Основной недостаток текущих решений как, например, Kubernetes это соотношение ценность/сложность. Все эти pods, kubelets, groups, tons of error prone configuration, десятки демонов и все же он не решает ни одной из простейших нужд:.
- Прозрачный service discovery
- Динамическая реконфигурация
- Агрегация логов
- Простой мониторинг
С моей точки зрения для простого и полнзного PaaS нужны:
1. Приложение описывается одним простым YAML хранящемся в центральном репозитории
— name имя YAML файла
— provided services as a list of ports (TCP/UDP)
— required services as a list of application: port—>local port entries
— image name and version in the artifact repository
— optional list of tags to classify the application
— optional config file location, the PaaS will update it atomically in real-time
2. An instance of application gets all of required services mapped to a distinct ports on loopback interface. A config file «magically» appears on the hardcoded path. Developer box, dev cluster, staging cluster, production cluster — all environments look the same to the app instance. Packaged as a container or not, started under debugger or not etc. it behaves the same.
3. The port mapped on loopback are listened by a smart proxy that balances traffic, handles (partial) outages of target application, service discovery, and retries with fallback policy.
4. Application instance logs to stdout or stderr, it gets forwarded to wherever appropriate.
5. Apps in the cluster are identified by name of the image + version of the image + # of instance.
6. External systems are exposed to the cluster apps just like another app and proxies work the same.
7. Exposing apps to the world is done again with a list of a simple YAMLs stored in a centralized config repository.
8. Since all communication goes through smart proxies, they accumulate metrics on all network events — connects/disconnects/traffic/request timings (for HTTP and other well-known protocols).
9. Deployment is simple process — there is a YAML for each app instance that is stored in the central configuration:
— application name
— cluster node to run at
— instance id, positive number (optional)
Stopping an app is simply deleting a file (or moving elsewhere).
This takes just enough of opinionated convention and leaves a bit flexibility to get the following:
1. High developer productivity — works on your box the same as in the cloud.
2. Free of most configuration headaches — network dependencies.

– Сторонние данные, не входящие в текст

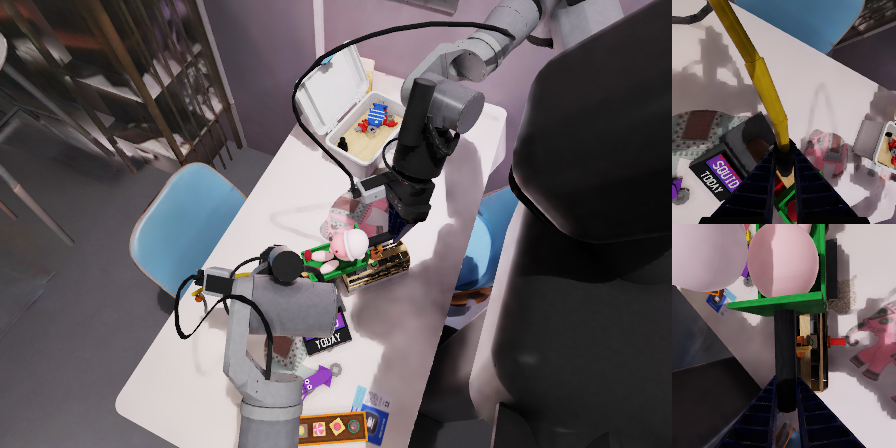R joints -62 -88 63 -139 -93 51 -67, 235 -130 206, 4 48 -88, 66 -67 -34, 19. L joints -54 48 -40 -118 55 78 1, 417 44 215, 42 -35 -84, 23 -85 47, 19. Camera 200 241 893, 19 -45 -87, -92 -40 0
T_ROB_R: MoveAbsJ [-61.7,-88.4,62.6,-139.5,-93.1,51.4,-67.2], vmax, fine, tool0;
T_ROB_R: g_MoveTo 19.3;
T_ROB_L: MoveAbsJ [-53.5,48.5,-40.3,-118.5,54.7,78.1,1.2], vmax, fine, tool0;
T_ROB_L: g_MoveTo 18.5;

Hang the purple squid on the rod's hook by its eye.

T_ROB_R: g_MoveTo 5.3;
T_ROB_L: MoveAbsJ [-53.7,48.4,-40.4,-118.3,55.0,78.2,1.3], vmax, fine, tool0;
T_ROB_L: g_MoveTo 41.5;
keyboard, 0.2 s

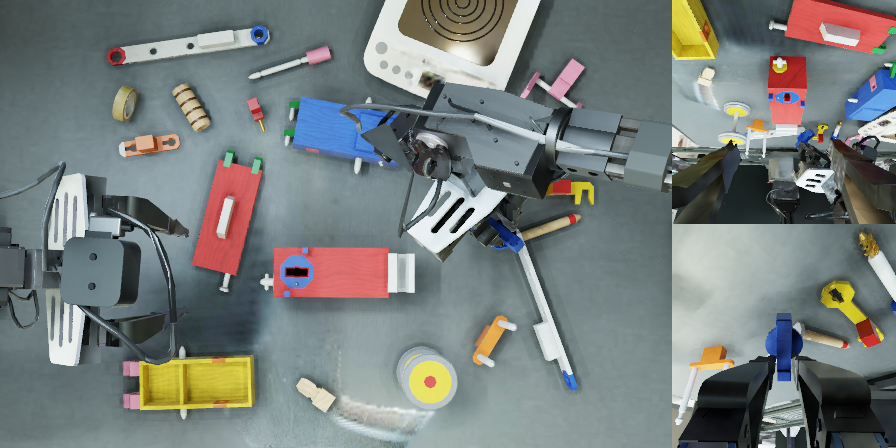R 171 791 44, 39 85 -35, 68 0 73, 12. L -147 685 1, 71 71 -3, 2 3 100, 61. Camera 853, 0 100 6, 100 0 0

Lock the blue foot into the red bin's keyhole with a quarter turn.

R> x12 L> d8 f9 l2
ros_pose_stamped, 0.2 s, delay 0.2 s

Yet you may still keep buisness confug in a single coherent place.
3. Reliability and network connectivity issues, log aggregation and monitoring is handled by infrastructure.
What is not covered:
1. Auto distribution of app instances across cluster. I’ve never seen it work w/o extensive tweaking. Therefore it is best left to a script tailored to your infrastructure.
2. scaling, because
Now the interesting part — is it too hard to implement? Maybe without intricate cluster managers and layers upon layers of abstraction, each with a unique configuration dance.